We carried out a time course experiment and examined larval brains at 24, 48, and 72 hr ALH. At 24 hr ALH, most control NSCs were reactivated, with only 4.9% ± 1.0% (n = 2,174, 37 brain lobes) showing cellular extensions, suggesting that they were still in quiescence (Figures S1C and S1E). With hsp83 knockdown under the insc-Gal4 driver, 15.4% ± 1.3% (n = 1,535, 28 brain lobes) of NSCs possess cellular extensions at 24 hr ALH (Figures S1C and S1E). Loss of cellular extensions of NSCs seemed to precede cell-cycle re-entry. At 24 hr ALH, 19.5% ± 3.8% (n = 1,205, 22 brain lobes) of control NSCs failed to incorporate EdU (Figures S1B and S1D), while 63.1% ± 5.0% (n = 1,193, 24 brain lobes) NSCs with hsp83 knockdown were EdU-negative (Figures S1B and S1D). This observation suggests that NSC reactivation is defective when hsp83 is knocked down at early larval stages. At 48 hr ALH, all control NSCs showed round cell morphology without cellular extension (Figures S1C and S1E; n = 1,625, 30 brain lobes) and nearly all of the NSCs incorporated EdU (Figures S1B and S1D; 98.2% ± 1.4%, n = 704, 21 brain lobes). In comparison, with hsp83 knockdown, 27.2% ± 2.9% (n = 1,254, 20 brain lobes) of NSCs still showed cellular extensions (Figures S1C and S1E), while 48.7% ± 6.2% (n = 526, 13 brain lobes) of NSCs failed to incorporate EdU (Figures S1B and S1D). At 72 hr ALH, all control NSCs had no cellular extensions (Figures S1C and S1E; n = 1,221, 13 brain lobes) and incorporated EdU (Figures S1B and S1D; n = 322, 6 brain lobes). By contrast, with hsp83 knockdown 28.2% ± 2.1% (n = 1,003, 11 brain lobes) of NSCs showed cellular extensions (Figures S1C and S1E) and 49.5% ± 7.4% (n = 290, 5 brain lobes) of NSCs lacked EdU incorporation (Figures S1B and S1D). Taken together, Hsp83 is intrinsically required for NSC reactivation.

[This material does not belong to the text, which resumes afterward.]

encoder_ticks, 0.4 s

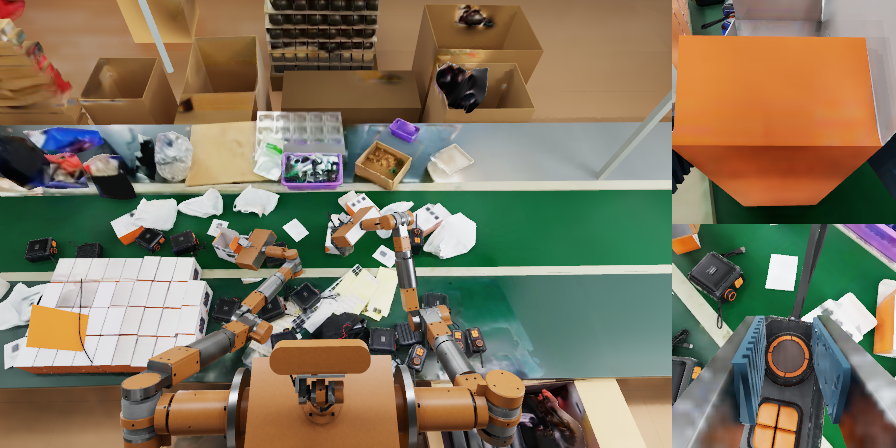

Upon hsp83 knockdown at 72 hr ALH, the sizes of NSCs are variable, ranging from 4 to 11 μm, even when they still maintained cellular extensions, a hallmark of quiescent NSCs. At 24 hr ALH, the diameter of control NSCs was 8.7 ± 0.6 μm (n = 121), while NSC diameters were decreased to 6.8 ± 1.3 μm (n = 129) upon hsp83 knockdown under insc-Gal4 (data not shown). At 72 hr ALH, the average NSC diameter upon hsp83 RNAi knockdown is 8.1 ± 1.8 μm (n = 124), still smaller than control NSCs (10.6 ± 0.7 μm; data not shown). Similarly, at 72 hr ALH the NSC diameters of hsp83e6A and hsp83j5c2 were 8.1 ± 1.7 μm (n = 121) and 8.2 ± 1.6 μm (n = 118), respectively. These observations suggest that, although NSC reactivation is dramatically disrupted upon knocking down hsp83, cell growth is incompletely blocked, resulting in enlargement of some of the quiescent NSCs. Thus, cell division and cell growth seemed to be partially uncoupled upon failure of NSC reactivation in NSCs upon hsp83 depletion. Similar uncoupling of cell division and growth were also reported in other mutants defective in NSC reactivation including chromator, which appears to function downstream of the InR signaling pathway (Li et al., 2017).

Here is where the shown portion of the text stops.